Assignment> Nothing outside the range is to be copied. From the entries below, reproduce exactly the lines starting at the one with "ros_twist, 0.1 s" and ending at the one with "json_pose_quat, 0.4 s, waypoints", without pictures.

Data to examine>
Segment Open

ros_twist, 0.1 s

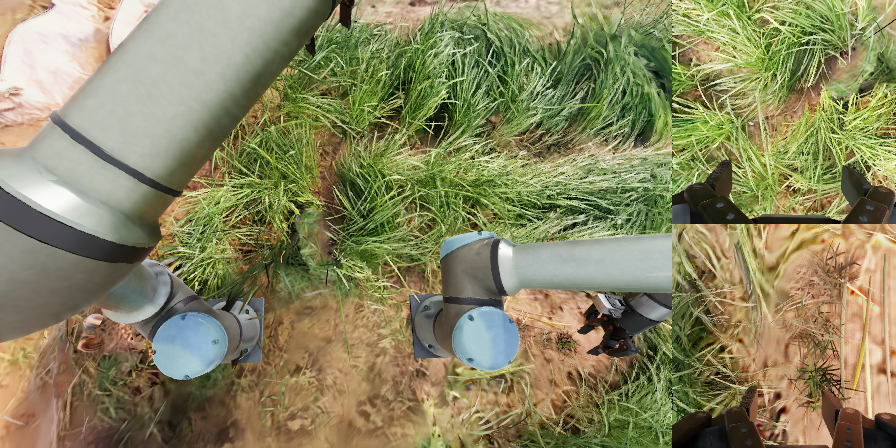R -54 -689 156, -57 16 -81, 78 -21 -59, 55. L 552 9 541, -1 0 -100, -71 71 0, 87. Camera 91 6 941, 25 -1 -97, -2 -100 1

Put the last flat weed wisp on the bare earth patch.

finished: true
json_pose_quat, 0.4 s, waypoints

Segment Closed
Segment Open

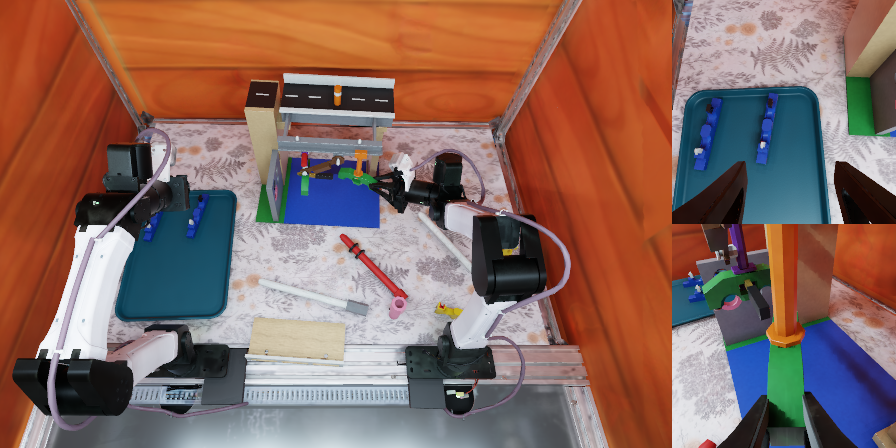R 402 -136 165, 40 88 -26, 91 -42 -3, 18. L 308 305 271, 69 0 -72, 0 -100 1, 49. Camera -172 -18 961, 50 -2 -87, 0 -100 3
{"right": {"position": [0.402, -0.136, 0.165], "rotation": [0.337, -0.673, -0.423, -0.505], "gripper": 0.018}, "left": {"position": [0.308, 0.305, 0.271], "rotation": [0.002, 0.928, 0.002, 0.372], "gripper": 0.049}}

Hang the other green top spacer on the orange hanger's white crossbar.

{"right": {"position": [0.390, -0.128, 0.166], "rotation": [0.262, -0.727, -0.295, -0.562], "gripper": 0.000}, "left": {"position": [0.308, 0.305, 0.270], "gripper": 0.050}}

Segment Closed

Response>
ros_twist, 0.1 s

R -54 -689 156, -57 16 -81, 78 -21 -59, 55. L 552 9 541, -1 0 -100, -71 71 0, 87. Camera 91 6 941, 25 -1 -97, -2 -100 1

Put the last flat weed wisp on the bare earth patch.

finished: true
json_pose_quat, 0.4 s, waypoints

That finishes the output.